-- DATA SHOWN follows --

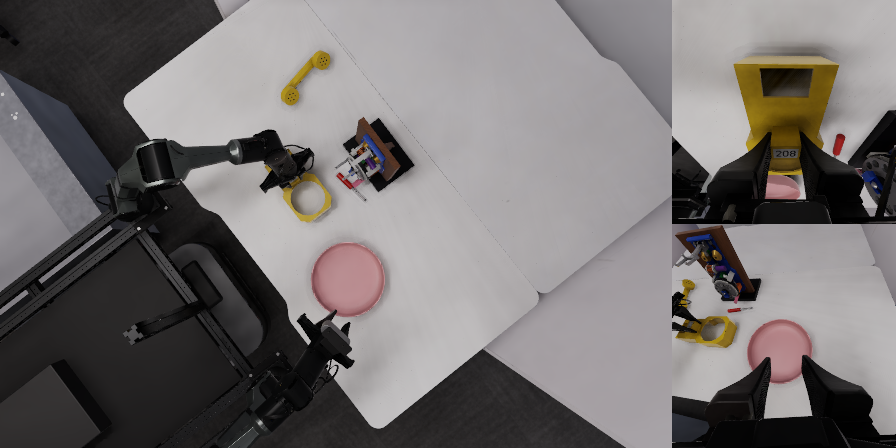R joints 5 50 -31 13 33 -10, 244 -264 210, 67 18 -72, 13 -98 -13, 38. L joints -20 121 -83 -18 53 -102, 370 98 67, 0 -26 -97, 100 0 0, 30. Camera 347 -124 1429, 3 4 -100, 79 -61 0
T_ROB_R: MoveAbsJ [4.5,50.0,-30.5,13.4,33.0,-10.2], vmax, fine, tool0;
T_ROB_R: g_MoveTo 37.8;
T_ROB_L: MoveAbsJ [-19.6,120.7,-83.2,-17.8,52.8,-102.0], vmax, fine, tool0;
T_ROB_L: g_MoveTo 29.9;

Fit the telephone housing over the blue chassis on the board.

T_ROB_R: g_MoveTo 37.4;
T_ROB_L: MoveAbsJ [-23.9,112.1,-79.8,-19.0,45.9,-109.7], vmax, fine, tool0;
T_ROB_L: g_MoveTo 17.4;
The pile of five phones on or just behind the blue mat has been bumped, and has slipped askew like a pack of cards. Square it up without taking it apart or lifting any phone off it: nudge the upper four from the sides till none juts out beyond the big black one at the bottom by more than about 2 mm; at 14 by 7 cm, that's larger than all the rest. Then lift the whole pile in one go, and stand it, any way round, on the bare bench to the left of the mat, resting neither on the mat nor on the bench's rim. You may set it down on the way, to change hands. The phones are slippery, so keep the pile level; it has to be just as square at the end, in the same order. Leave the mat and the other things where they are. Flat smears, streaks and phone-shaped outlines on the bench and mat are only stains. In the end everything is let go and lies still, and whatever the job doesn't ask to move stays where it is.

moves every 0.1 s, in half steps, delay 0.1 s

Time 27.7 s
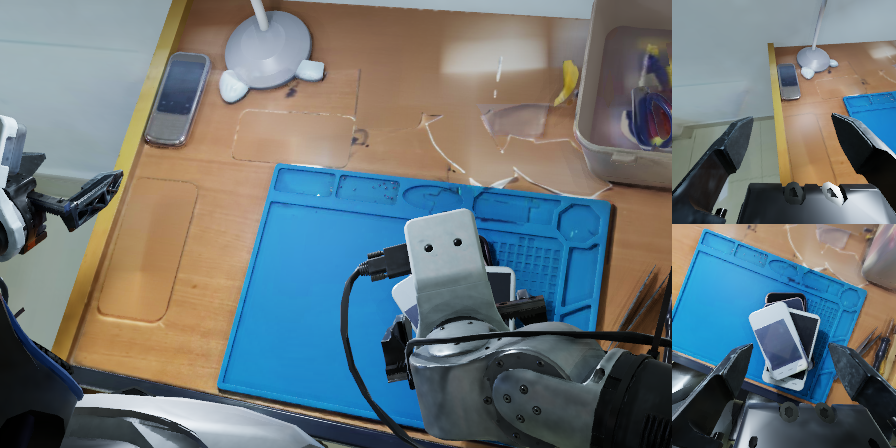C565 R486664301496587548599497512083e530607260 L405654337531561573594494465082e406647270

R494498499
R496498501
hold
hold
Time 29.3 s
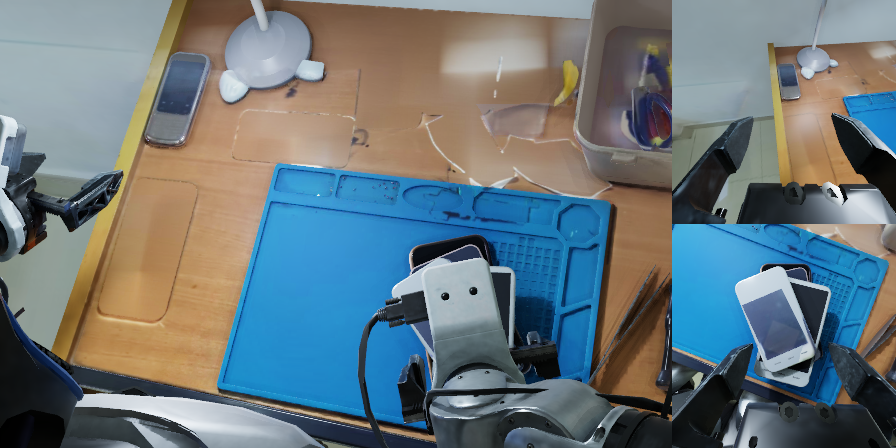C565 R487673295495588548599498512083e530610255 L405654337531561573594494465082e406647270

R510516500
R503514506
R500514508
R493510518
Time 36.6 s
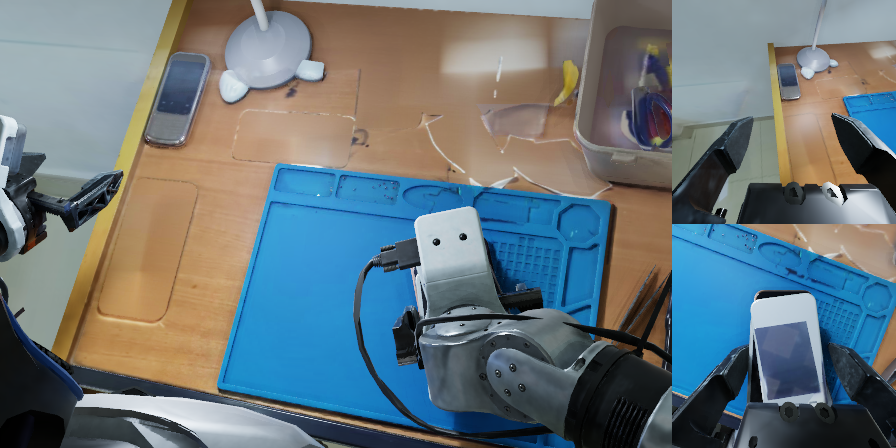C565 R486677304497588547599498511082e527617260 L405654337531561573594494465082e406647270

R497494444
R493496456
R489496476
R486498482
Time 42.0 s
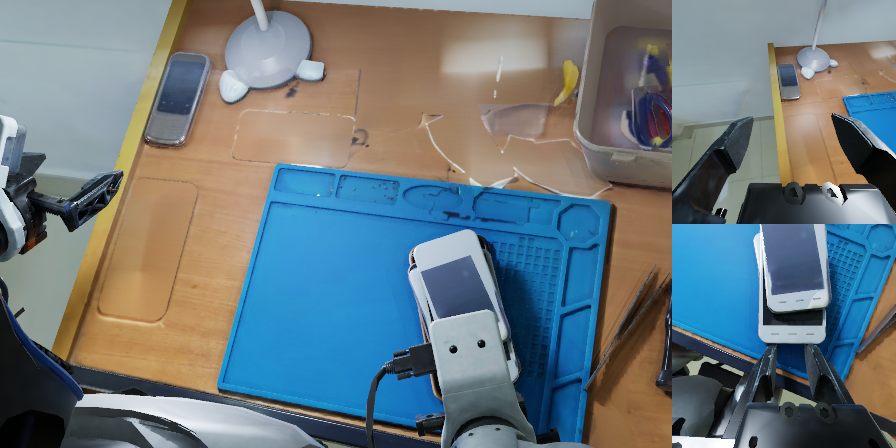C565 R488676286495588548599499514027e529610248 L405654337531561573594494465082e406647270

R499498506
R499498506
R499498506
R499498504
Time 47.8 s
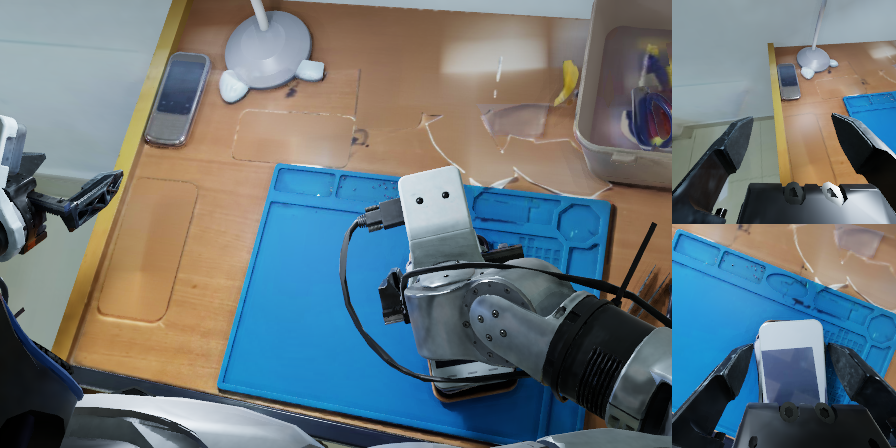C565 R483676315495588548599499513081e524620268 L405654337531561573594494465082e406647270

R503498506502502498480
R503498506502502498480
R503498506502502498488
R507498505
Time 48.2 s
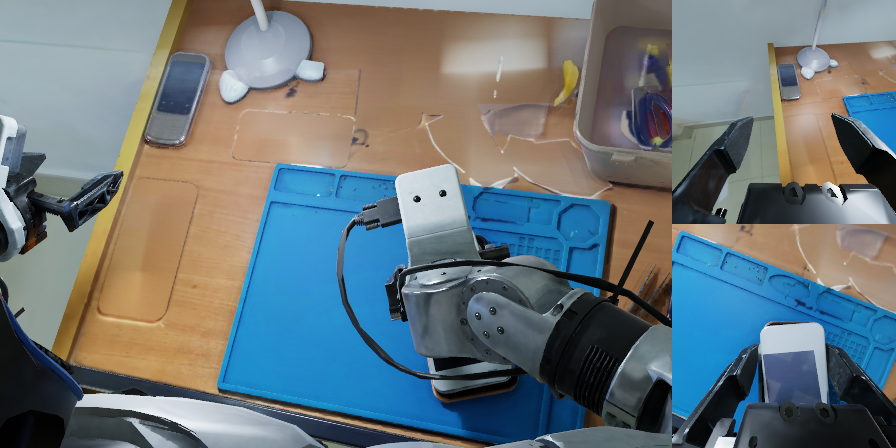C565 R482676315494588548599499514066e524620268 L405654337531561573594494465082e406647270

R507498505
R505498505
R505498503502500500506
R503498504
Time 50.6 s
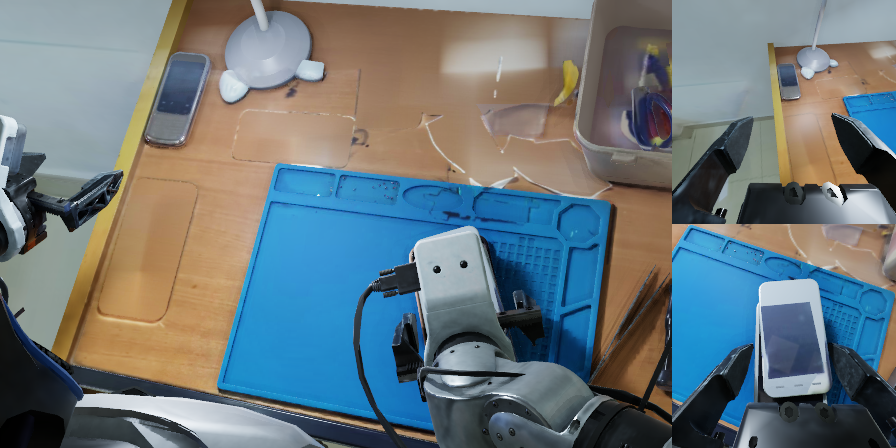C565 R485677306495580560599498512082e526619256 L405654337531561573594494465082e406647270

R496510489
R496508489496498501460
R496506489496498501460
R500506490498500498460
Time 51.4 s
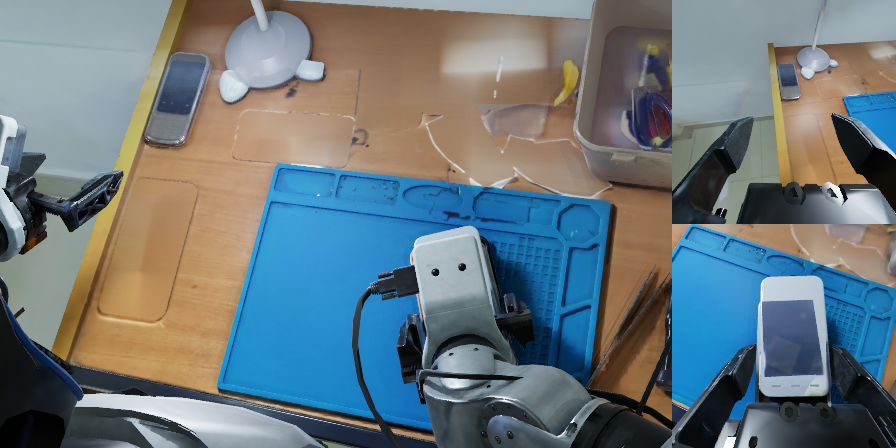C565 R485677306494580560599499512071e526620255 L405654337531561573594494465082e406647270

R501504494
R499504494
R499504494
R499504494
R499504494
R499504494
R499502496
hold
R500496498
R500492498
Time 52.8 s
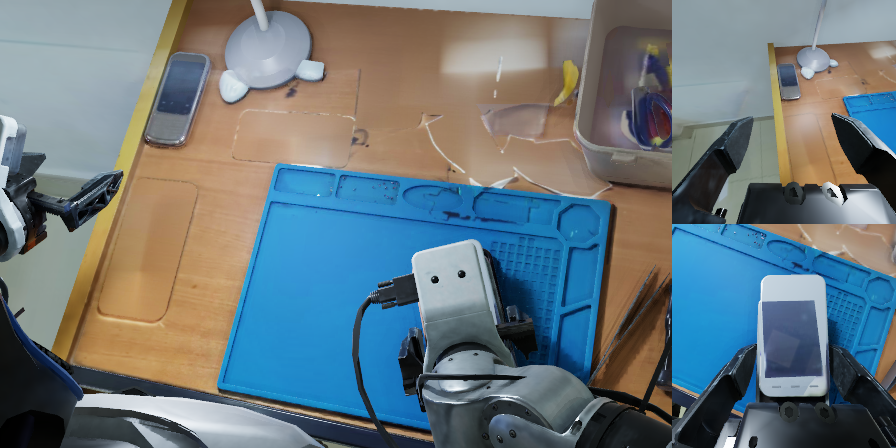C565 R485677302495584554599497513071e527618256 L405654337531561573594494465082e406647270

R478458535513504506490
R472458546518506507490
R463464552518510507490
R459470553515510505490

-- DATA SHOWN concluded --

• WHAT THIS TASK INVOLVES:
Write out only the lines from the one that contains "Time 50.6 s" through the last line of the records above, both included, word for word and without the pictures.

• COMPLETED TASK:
Time 50.6 s
C565 R485677306495580560599498512082e526619256 L405654337531561573594494465082e406647270

R496510489
R496508489496498501460
R496506489496498501460
R500506490498500498460
Time 51.4 s
C565 R485677306494580560599499512071e526620255 L405654337531561573594494465082e406647270

R501504494
R499504494
R499504494
R499504494
R499504494
R499504494
R499502496
hold
R500496498
R500492498
Time 52.8 s
C565 R485677302495584554599497513071e527618256 L405654337531561573594494465082e406647270

R478458535513504506490
R472458546518506507490
R463464552518510507490
R459470553515510505490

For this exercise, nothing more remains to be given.